Ultimately I settled on a hybrid of serial code and java.util.concurrent Executors. Timing numerous runs also indicated that at least for my application Executors where going to be the right approach. Especially since the type and size of the thread pool is configurable.
After copious time spent using the profiler to analyze and adjust the threaded code I now have the following results:
Serial time: 0.23
Serial time: 0.143
Serial time: 0.114
Serial time: 0.099
Serial time: 0.11
Threaded time: 1.383
Threaded time: 0.889
Threaded time: 0.843
Threaded time: 0.831
Threaded time: 0.785
Note that the serial times have dropped. This is a byproduct of a shared base class that was tweaked along the way. In order to fairly evaluate serial versus threaded code it is important that the serial code be optimized.
The threaded times are about the same as before. However, the big difference is that the profiler is now indicating no deadlocks and minimal blocking. To achieve this I changed some data types and adjusted the thread pools used by each method. Now three of the five methods are using newCachedThreadPool which creates as many threads as needed/possible. removeVehiclesInSinks() is now use a newSingleThreadExecutor and I switched to serialUpdateFactories because I was running into blocking/deadlock problems.

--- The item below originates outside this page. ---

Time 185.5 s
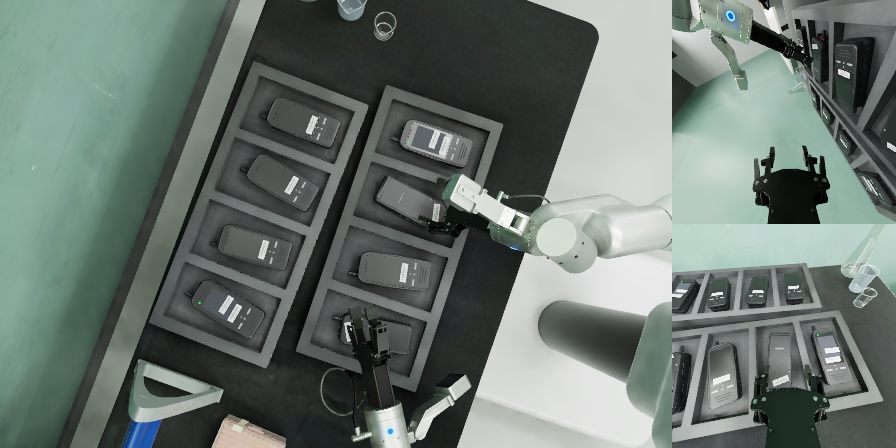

Nice visual of thread pool execution:
Note the lag between the creation of thread pools versus execution times:
I still wasn’t happy with the serial code being faster than the threaded code. However, no I knew from looking at the profiled code that threading overhead was significant for the “toy” problem. So, I thought, what if the methods took longer to run? In a prior exploration with C# Task parallel computing I had created a “busy” method. To accomplish the same sort of effect I added in a Thread.sleep(1) to the VehicleLocationCollection::update(). That's a sleep 1ms in an often used method.
Here's the result:
Simulation runs: 5 Simulated run time: 60
Serial time: 4.811
Serial time: 4.818
Serial time: 4.818
Serial time: 4.796
Serial time: 4.807
Threaded time: 2.625
Threaded time: 2.518
Threaded time: 2.523
Threaded time: 2.49
Threaded time: 2.509
Simulation runs: 5 Simulated run time: 600
Serial time: 58.564
Serial time: 59.062
Serial time: 58.865
Serial time: 59.021
Serial time: 59.399
Threaded time: 30.445
Threaded time: 30.108
Threaded time: 30.084
Threaded time: 31.013
Threaded time: 37.486
I'm glad I thought to make one of the more often used methods more intensive. To me, this shows that there is indeed an improvement over the serial version when the application crosses a threshold of compute intensity/time versus threading overhead.
When comparing serial versus parallel code they should both be optimized. I started with a working serial implementation and transformed it into a threaded version. Both versions inherit from a common base class. Unit tests help verify expected behavior. When transforming to threaded code I found myself using a top down approach. Methods which iterate over a collection are an easy target for extracting the interior loop body into a method to run as a task. Transformation of related data structures to thread safe data types is essential. Try to minimize or eliminate the need for locking/synchronized code. Too much locking and you just created threaded code which runs in a sequential manner at best.
The TPTP project profiling tool is very useful for profiling threaded applications. You can quickly identify code that is deadlocked, blocked or waiting. Your efforts can then be focused appropriately.
Threading is only beneficial once you have enough work to pay the overhead penalty. Sometimes you are better off using the serial implementation. ForkJoinTasks take that approach, they fork the problem until it is small enough to process efficiently in a serial way. The Executors class gives the developer a lot of flexibility in fine tuning the type of thread pool: unlimited, fixed or single.
Good luck in your threading endeavors!